Text Classification using Graph Convolutional Networks

Original article was published by Berk Sudan on Deep Learning on Medium


Text Classification using Graph Convolutional Networks

> Author: Berk Sudan

Hello! I will talk about our AI project which we presented at Inzva AI Projects #4. Thanks to my teammate Güneykan Özgül, the coordinator of the program Almira Bağlar, our technical guide Uras Mutlu, and all Inzva Community for their precious contribution to the project.

Introduction: Text Classification & Representation

A Well-Known Problem: Text Classification
Text classification is one of the very famous and fundamental problem in Natural Language Processing. Various methods have been developed and seemingly there will be much more of them in future years.

Text Classification, basically, is predicting the label (or class) of some text using statistical and/or learning-based methods. The word text may sound like a document, but it does not have to be a document all the time. It can be also a syllable, a word, a sentence, a paragraph, a passage. Some very common applications of Text Classification are listed below:

  • Document Organization
  • News Filtering
  • Spam Detection
  • Opinion Mining

Text Representation
Text Representation is an essential intermediate step for Text Classification. Since the computers don’t know what letters and words are, all texts must be represented as a form of numbers to be understood and processed correctly. Accordingly, some traditional methods use hand-crafted features such as sparse lexical features to tackle this problem, e.g., Bag of Words, N-grams.

Deep Learning models such as LSTM (Hochreiter and Schmidhuber 1997) and CNNs (Kim 2014) are widely used in learning text representations. However, they have some pros and cons. They can capture semantic and syntactic information in local consecutive word sequences well, but may ignore global word co-occurrence in a corpus which carries non-consecutive and long-distance semantics (Peng et al. 2018).

So, in order to alleviate the cons of other deep learning models, Graph Neural Networks shows up! GNNs are effective when tasks thought to have rich relational structure and also can preserve global structure information of a graph in graph embeddings.

Theory: Graph Convolutional Networks & Graph Attentional Layers

Graph Convolutional Networks
Graph Convolutional Network is sister of Graph Neural Networks and contains additional graph convolutional layer in neural network similar to Convolutional Neural Networks.

Graph Convolutional Network on a text classification task first introduced in a paper called “Graph Convolutional Networks for Text Classification” (Liang Yao, Chengsheng Mao, Yuan Luo, 2019). As paper claims that GCN can work directly on a graphical representation of a document and induces embedding vectors of nodes based on properties of their neighborhoods.
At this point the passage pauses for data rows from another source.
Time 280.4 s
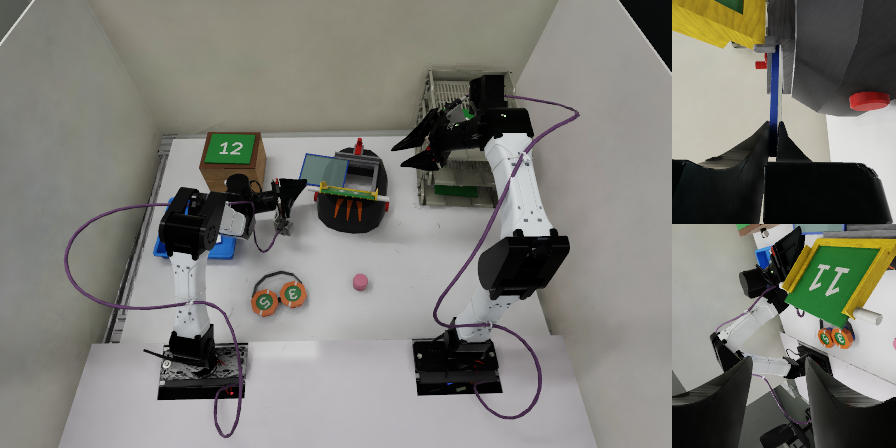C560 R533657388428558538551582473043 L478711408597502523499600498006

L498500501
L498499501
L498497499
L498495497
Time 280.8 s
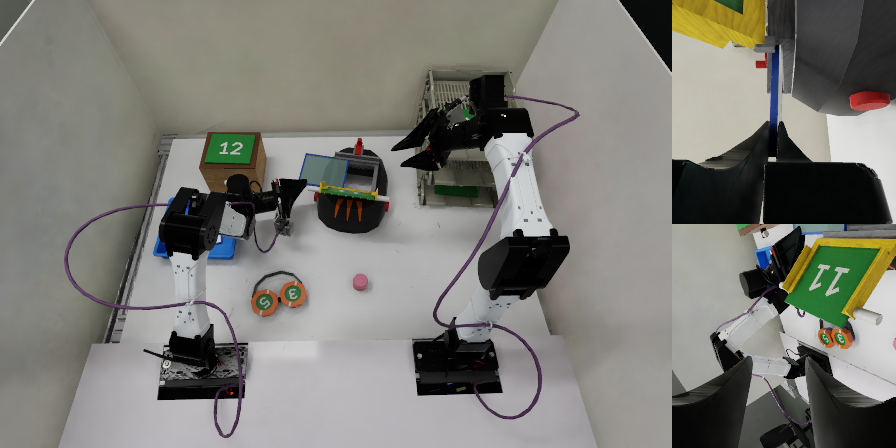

Although GCNs are similar to CNNs, there are a few differences. But first, let’s review what convolution is, briefly. Convolution is, simply, a mixing operation among data points which have spatial or temporal localities. It means, a data point is not independent of all other data points all the time, instead it has bounds with the ones which are the nearest in terms of space or the closest in terms of time. In conventional CNNs, almost always, fixed-size kernels are used. Conventional CNNs are mostly popular in:

  • 1-dimensional time-series data (e.g., sound)
  • 2-dimensional data with spatial locality (e.g., image)
  • 3-dimensional data with spatial locality (e.g., Magnetic Resonance Imaging data)

It’s a difficult task to apply convolutional operation to Graph Convolutional Layers. Graph Convolutional Layers cannot use fixed-size kernels by nature, since they have no fixed amount of neighbors. Nodes in GCNs have no global locations, but relative locations. So the absolute location of a node cannot be defined directly, instead, locations of all nodes can be defined by their neighbor nodes (vertices) in graph network. Additionally, we cannot perfectly represent a graph with a tensor (vectors, matrixs, etc.).

Graphs are abstract data structures and can be represented with Adjacency Matrix which shows if two nodes has a connection or not. If graph is unweighted then the cell in adjacency matrix will be 0 in case of no connection, otherwise it will be 1. Three examples of adjacency matrix are shown below:

Locality Problem of GCN [Source]

When there are few nodes, such as 4, matrix does not happen to be sparse. But as the amount of nodes grows, matrix is getting sparser and sparser. It triggers the fundamental sparsity problem. Also, in order to apply convolution operation to a matrix (or a tensor), its columns and rows should not be interchangeable. In adjacency matrix all rows can be changed with each other and all columns can be changed with each other, yet the graph structure stays the same. So, we cannot find patterns directly on the adjacency matrix, since the 1’s which are close to each other mean anything special.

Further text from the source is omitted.